Each picture showed the body of a woman, young, shapely, but twisted with pain. Their features were contorted as they struggled against restraints of chain and leather, the red gashes of their mouths screamed in silent agony. But a defiance in their posture and expressions diluted their bleakness. There was suffering there, but also a sense of indomitability. Tormented as they were, Fennel Whittaker’s women would not give up anything without a fight.

‘And these are recent works?’

‘Yes. All done since our last session.’

A week then. ‘You’ve been busy.’

A shrug from the massage couch. ‘When I’ve got ideas I work quickly.’ But the way she spoke was at odds with her words. She sounded apathetic, drained, only a husk of her personality remaining after the threshing storm of creativity that had swept through her body.

‘Well, they’re very good,’ said Jude. ‘A lot of pain there.’

‘Yes,’ Fennel agreed listlessly.

‘Don’t you get a charge from knowing that you’re doing good work?’

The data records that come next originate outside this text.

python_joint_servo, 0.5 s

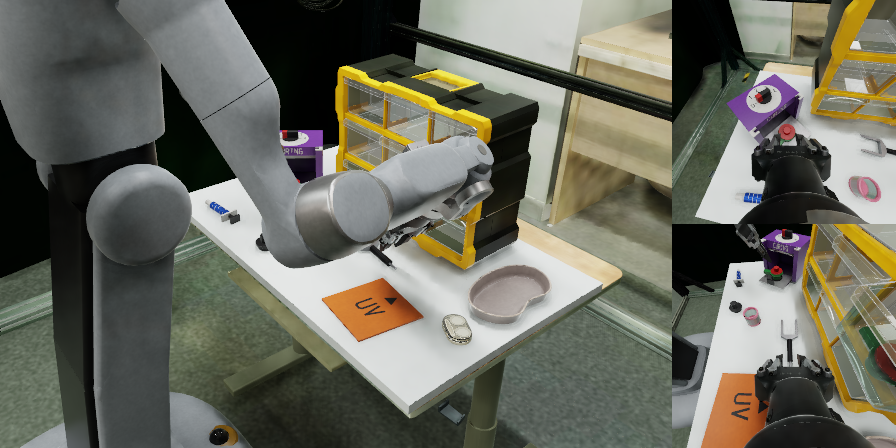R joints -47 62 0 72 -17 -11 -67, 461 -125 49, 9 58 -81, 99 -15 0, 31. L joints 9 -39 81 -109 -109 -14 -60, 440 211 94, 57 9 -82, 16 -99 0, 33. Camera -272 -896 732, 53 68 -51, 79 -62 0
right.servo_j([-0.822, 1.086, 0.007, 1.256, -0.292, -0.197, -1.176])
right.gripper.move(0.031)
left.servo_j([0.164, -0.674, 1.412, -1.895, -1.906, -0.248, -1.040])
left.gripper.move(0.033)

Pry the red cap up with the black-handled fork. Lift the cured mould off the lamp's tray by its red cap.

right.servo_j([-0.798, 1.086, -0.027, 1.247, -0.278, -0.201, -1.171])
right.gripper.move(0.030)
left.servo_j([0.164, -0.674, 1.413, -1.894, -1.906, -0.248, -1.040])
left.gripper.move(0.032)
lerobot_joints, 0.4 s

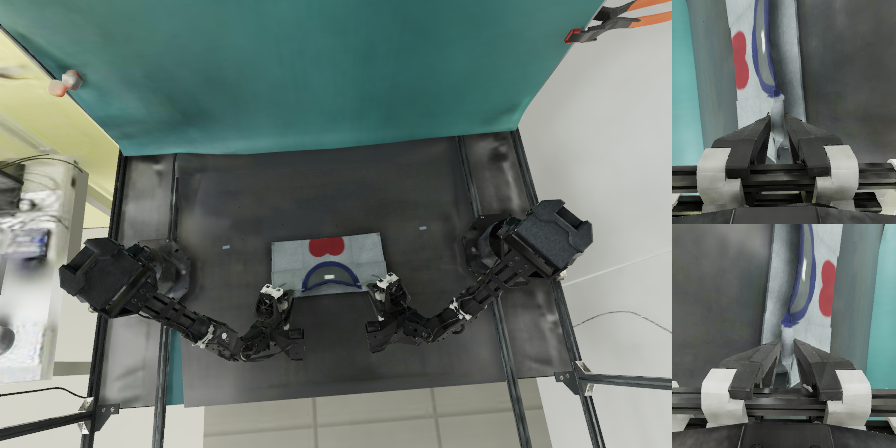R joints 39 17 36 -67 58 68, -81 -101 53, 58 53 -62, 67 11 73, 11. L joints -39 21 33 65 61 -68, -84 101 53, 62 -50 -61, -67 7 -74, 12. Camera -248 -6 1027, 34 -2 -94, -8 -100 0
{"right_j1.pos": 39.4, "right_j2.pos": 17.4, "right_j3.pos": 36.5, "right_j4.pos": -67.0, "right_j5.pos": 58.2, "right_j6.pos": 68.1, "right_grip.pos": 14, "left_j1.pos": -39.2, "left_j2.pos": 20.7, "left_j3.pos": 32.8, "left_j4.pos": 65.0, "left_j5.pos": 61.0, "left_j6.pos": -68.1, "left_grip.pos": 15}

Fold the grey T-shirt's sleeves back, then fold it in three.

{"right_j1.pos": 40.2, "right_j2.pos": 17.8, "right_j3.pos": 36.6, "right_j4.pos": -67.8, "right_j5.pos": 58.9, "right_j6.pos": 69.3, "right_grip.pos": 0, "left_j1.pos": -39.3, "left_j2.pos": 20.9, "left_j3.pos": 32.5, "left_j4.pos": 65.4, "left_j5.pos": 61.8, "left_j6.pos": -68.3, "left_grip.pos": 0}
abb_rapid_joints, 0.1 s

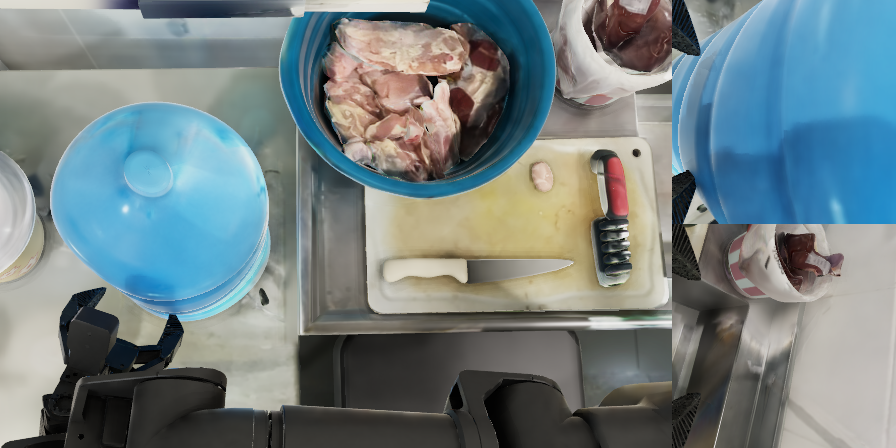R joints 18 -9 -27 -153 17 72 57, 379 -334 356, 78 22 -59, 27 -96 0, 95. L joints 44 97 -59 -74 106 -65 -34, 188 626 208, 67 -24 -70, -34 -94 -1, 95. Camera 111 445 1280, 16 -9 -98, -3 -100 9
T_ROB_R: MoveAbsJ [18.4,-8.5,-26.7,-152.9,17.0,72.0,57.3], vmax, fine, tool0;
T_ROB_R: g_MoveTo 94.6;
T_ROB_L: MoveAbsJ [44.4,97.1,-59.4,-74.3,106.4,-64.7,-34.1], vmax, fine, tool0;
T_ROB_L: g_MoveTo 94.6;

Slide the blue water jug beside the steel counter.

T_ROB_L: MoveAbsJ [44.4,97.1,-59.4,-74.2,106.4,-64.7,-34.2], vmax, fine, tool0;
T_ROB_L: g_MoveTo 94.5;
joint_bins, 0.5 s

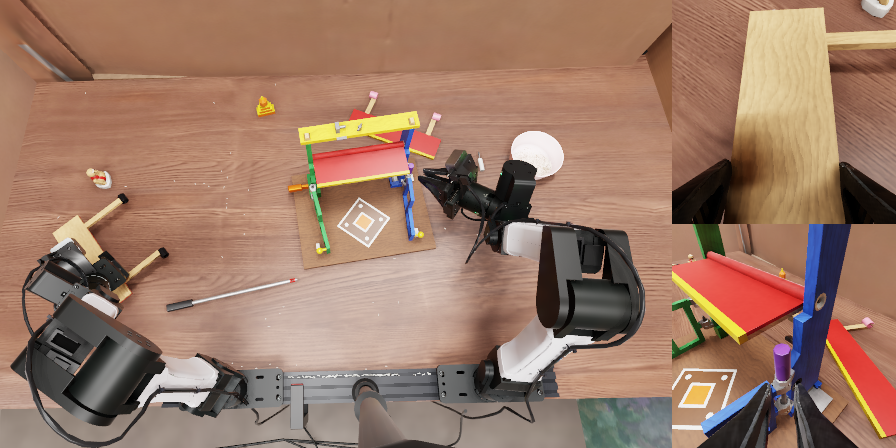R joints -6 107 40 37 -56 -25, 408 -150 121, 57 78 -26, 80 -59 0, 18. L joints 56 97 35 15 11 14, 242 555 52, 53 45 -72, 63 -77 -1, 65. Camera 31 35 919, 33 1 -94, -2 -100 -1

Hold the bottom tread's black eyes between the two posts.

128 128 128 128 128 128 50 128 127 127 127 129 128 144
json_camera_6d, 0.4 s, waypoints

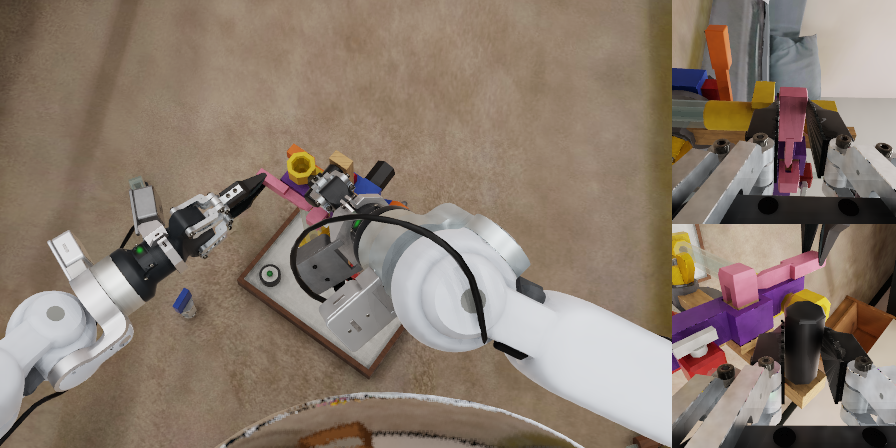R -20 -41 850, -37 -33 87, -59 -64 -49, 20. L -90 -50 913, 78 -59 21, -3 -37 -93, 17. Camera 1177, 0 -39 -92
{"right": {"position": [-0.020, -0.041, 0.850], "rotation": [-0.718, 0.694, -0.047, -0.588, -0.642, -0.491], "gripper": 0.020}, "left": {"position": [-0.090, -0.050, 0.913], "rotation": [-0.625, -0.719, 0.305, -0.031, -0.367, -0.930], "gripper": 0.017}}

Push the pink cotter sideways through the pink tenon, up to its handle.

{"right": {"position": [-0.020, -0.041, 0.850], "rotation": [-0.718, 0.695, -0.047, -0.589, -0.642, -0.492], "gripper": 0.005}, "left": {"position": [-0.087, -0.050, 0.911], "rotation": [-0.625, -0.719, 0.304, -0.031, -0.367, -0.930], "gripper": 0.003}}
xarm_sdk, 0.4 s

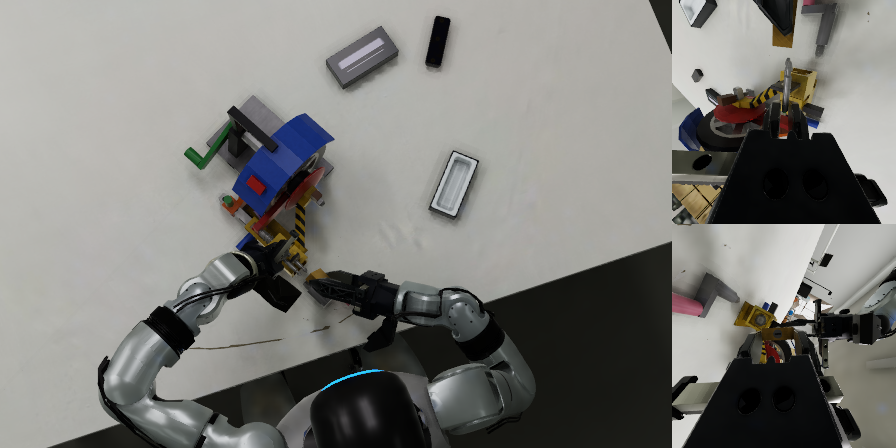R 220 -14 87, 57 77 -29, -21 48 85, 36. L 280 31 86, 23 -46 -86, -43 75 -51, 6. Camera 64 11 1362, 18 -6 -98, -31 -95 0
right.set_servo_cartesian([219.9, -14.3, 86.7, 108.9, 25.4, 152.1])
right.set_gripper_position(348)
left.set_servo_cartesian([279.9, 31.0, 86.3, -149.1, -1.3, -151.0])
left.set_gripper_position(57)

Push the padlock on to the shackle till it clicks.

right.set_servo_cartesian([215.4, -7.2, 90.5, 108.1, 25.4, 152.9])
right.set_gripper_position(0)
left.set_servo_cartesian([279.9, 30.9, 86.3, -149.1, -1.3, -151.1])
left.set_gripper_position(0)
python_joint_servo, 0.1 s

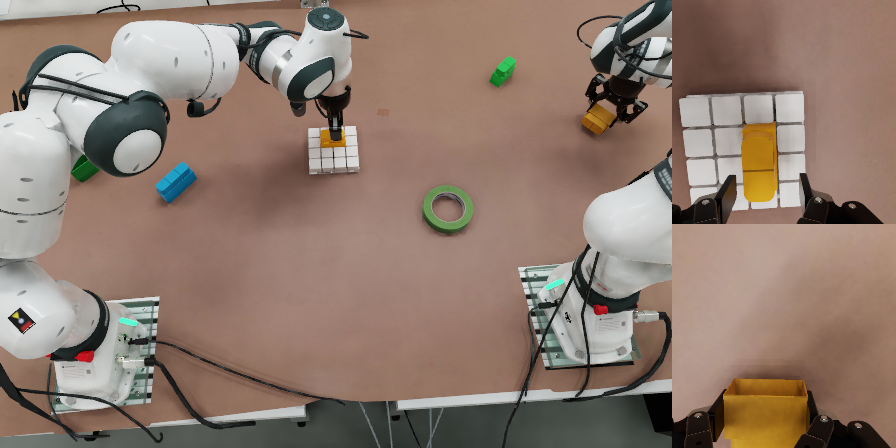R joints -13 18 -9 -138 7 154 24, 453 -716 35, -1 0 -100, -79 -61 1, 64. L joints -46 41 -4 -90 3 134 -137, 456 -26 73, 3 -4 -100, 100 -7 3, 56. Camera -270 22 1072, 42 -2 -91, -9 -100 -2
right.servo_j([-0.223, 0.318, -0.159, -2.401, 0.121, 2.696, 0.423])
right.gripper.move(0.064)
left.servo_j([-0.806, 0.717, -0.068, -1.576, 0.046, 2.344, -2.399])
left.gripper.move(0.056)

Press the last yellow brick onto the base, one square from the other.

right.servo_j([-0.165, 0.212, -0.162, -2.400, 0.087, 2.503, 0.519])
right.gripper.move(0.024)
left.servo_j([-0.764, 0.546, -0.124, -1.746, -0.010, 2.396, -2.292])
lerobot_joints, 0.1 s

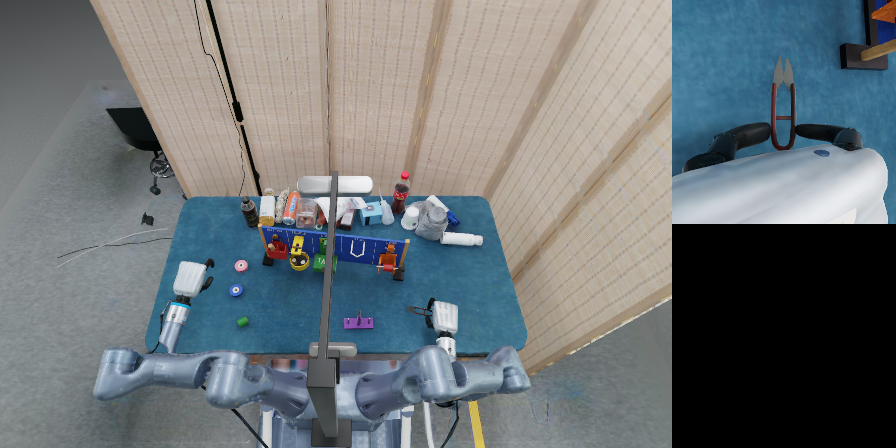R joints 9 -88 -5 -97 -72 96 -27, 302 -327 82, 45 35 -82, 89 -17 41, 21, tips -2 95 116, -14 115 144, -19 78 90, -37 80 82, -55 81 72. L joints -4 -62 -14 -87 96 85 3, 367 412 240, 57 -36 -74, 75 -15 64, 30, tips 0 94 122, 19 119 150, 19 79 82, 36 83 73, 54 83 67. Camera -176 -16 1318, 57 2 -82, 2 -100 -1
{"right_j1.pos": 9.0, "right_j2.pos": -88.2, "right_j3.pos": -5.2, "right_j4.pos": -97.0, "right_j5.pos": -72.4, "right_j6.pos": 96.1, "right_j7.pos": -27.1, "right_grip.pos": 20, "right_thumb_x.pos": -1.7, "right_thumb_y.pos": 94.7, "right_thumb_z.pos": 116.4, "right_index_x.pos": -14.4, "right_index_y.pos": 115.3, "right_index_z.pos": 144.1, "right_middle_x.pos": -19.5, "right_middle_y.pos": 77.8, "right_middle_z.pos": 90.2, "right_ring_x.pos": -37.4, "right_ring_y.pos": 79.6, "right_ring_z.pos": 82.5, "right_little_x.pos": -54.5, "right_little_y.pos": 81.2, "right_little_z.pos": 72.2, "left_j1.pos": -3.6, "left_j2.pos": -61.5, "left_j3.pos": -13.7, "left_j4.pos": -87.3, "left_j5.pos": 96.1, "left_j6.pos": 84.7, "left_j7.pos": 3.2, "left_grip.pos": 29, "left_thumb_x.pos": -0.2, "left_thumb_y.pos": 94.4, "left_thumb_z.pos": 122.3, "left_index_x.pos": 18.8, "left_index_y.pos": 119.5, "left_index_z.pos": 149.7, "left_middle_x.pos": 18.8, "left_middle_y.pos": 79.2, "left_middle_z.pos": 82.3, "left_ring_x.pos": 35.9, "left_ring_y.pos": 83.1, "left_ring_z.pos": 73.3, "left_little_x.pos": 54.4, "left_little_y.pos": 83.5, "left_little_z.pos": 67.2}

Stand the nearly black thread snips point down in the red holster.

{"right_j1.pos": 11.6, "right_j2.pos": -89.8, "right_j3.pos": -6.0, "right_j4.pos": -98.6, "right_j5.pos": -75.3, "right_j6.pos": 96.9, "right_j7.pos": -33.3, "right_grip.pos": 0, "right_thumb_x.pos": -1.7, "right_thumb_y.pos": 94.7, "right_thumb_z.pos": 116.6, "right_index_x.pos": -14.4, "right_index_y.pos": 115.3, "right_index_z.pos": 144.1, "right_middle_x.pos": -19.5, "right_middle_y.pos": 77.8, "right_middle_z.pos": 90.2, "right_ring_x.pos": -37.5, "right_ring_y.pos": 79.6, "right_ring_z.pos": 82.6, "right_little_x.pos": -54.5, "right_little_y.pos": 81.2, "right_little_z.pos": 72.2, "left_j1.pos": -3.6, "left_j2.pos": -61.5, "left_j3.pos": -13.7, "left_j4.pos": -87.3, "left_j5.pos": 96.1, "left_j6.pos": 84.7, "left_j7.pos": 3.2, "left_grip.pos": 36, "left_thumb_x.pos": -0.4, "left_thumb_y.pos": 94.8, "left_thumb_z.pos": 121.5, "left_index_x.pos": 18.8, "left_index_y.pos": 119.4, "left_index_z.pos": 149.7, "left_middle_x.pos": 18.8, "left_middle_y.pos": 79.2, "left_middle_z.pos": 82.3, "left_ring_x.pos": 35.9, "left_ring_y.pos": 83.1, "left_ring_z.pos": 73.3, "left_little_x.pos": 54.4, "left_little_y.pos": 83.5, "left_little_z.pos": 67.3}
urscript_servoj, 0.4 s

‘I do while I’m actually painting. I look at it and it feels right. Every brush stroke is exactly where it should be. I feel in control. Then I look at it a couple of days later and . . .’ She ran out of words.

‘And what?’

‘And I think it’s derivative crap. I can see the style I’m imitating and I’m just deeply aware of all the other artists who have done it better over the centuries, and all the artists who’re even doing it better now.’

‘Have you always had that kind of reaction against your work?’